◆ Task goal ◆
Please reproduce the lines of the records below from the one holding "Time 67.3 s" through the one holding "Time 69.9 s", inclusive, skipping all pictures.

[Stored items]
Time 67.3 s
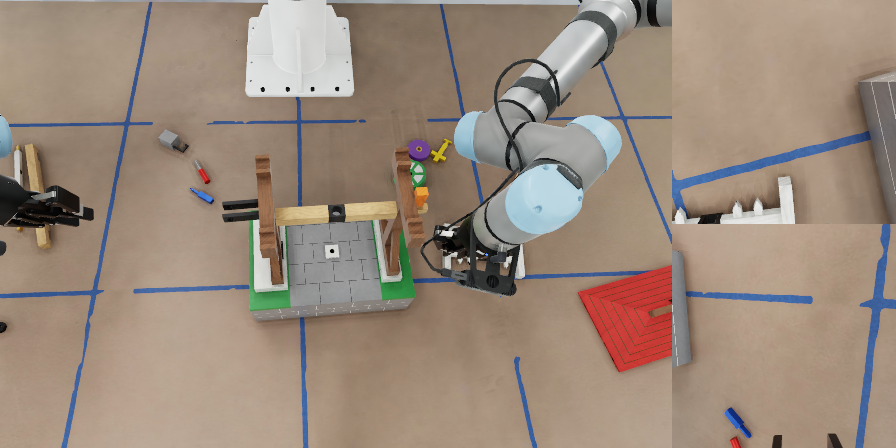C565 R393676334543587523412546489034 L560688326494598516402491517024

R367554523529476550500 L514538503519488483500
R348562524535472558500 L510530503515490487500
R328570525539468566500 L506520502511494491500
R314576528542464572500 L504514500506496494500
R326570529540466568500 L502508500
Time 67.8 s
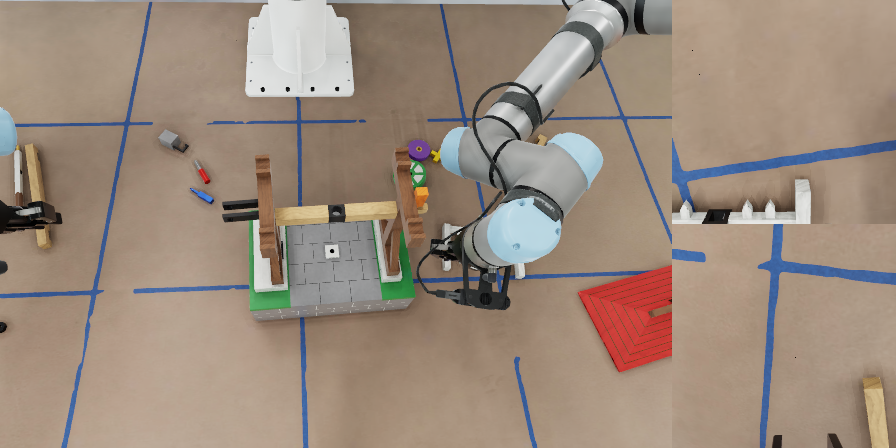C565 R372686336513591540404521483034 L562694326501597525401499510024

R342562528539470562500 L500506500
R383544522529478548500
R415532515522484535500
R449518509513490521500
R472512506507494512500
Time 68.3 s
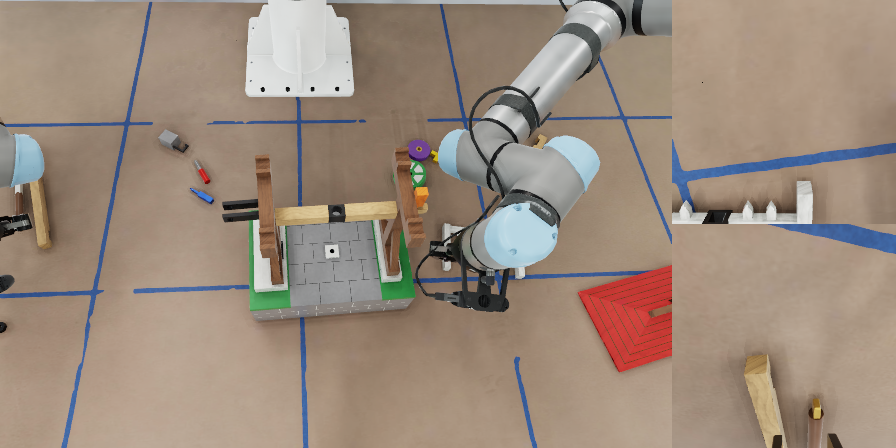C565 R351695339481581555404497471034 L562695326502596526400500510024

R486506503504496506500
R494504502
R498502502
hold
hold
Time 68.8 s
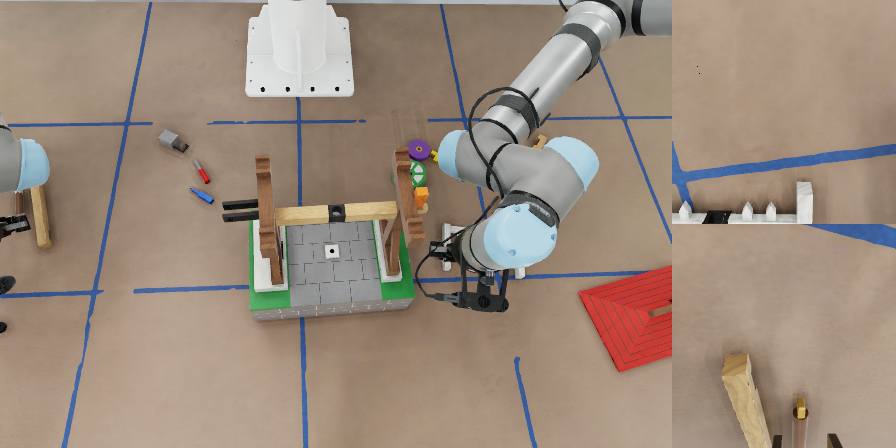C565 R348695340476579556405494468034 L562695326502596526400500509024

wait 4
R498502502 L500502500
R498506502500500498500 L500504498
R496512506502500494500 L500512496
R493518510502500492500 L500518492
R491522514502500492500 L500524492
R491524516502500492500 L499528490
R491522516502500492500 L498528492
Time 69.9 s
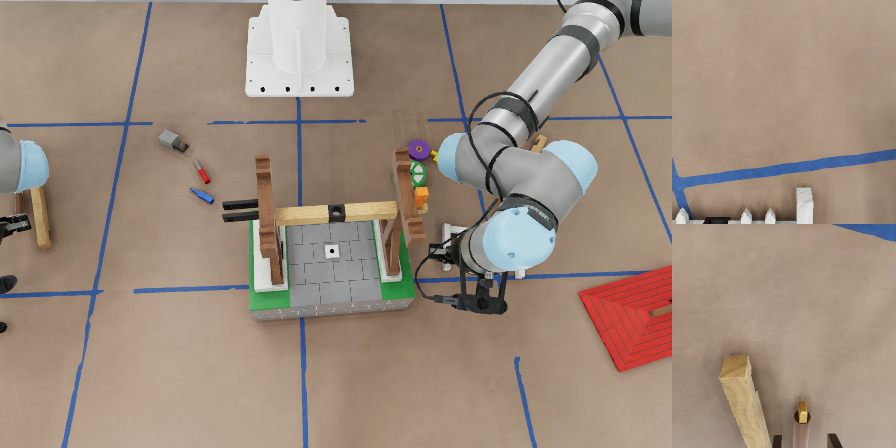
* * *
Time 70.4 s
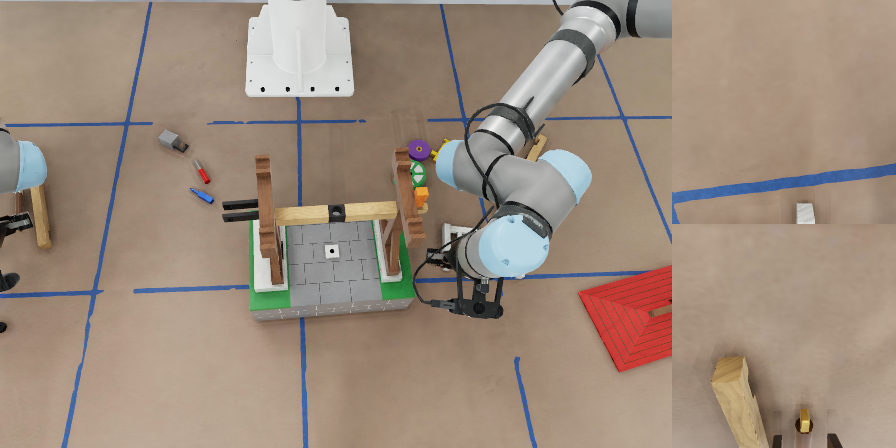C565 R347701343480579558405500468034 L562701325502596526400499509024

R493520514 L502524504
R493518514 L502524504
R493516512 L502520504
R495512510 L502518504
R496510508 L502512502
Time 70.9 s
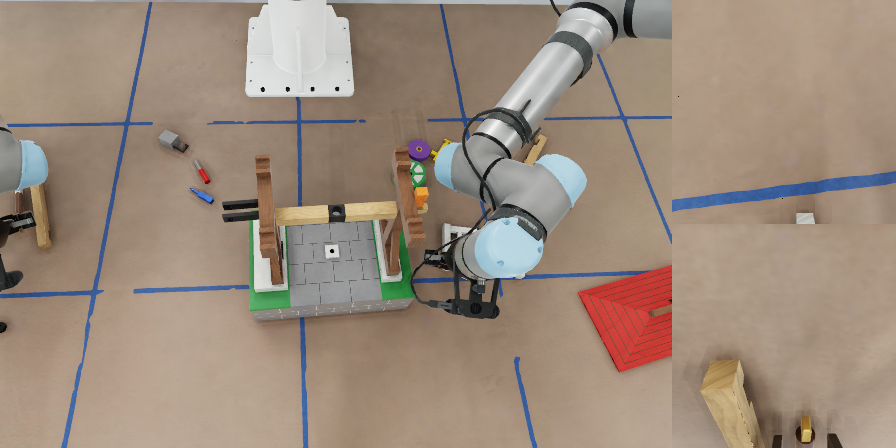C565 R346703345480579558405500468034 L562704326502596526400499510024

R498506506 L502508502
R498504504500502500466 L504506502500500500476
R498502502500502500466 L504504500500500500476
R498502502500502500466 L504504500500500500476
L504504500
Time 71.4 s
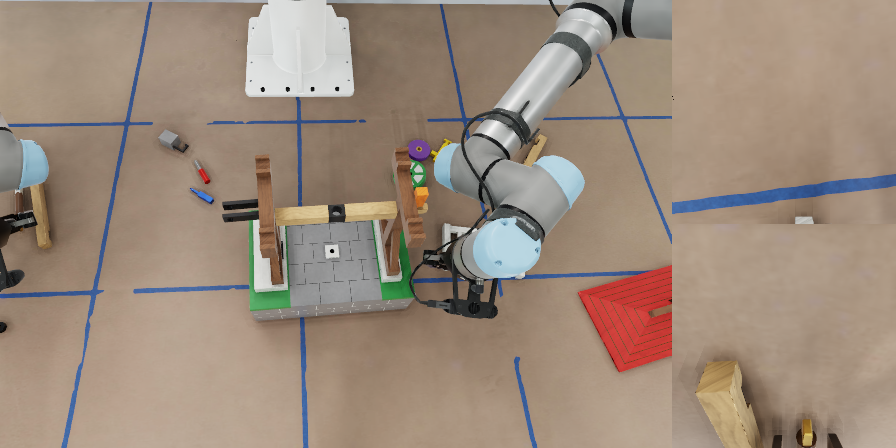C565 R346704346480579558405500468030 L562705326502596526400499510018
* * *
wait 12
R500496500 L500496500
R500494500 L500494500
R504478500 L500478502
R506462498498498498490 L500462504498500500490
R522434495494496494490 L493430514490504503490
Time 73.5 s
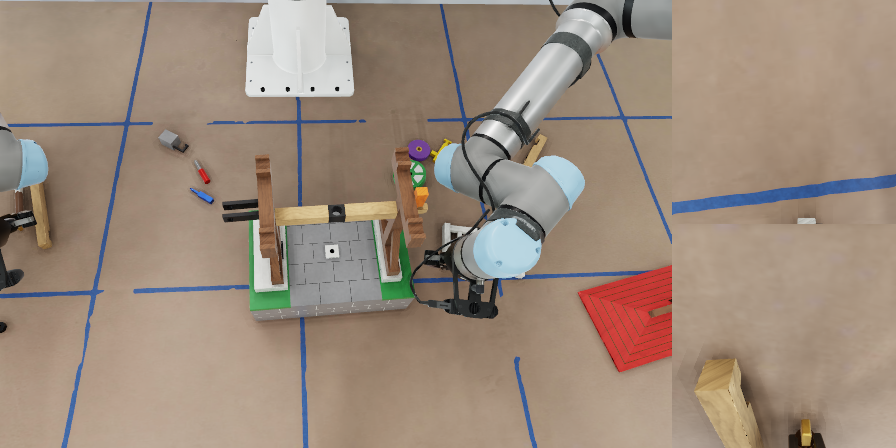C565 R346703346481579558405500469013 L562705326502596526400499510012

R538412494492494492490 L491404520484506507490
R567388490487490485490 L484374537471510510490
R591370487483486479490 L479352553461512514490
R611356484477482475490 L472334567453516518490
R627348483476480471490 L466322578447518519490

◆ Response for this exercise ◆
Time 67.3 s
C565 R393676334543587523412546489034 L560688326494598516402491517024

R367554523529476550500 L514538503519488483500
R348562524535472558500 L510530503515490487500
R328570525539468566500 L506520502511494491500
R314576528542464572500 L504514500506496494500
R326570529540466568500 L502508500
Time 67.8 s
C565 R372686336513591540404521483034 L562694326501597525401499510024

R342562528539470562500 L500506500
R383544522529478548500
R415532515522484535500
R449518509513490521500
R472512506507494512500
Time 68.3 s
C565 R351695339481581555404497471034 L562695326502596526400500510024

R486506503504496506500
R494504502
R498502502
hold
hold
Time 68.8 s
C565 R348695340476579556405494468034 L562695326502596526400500509024

wait 4
R498502502 L500502500
R498506502500500498500 L500504498
R496512506502500494500 L500512496
R493518510502500492500 L500518492
R491522514502500492500 L500524492
R491524516502500492500 L499528490
R491522516502500492500 L498528492
Time 69.9 s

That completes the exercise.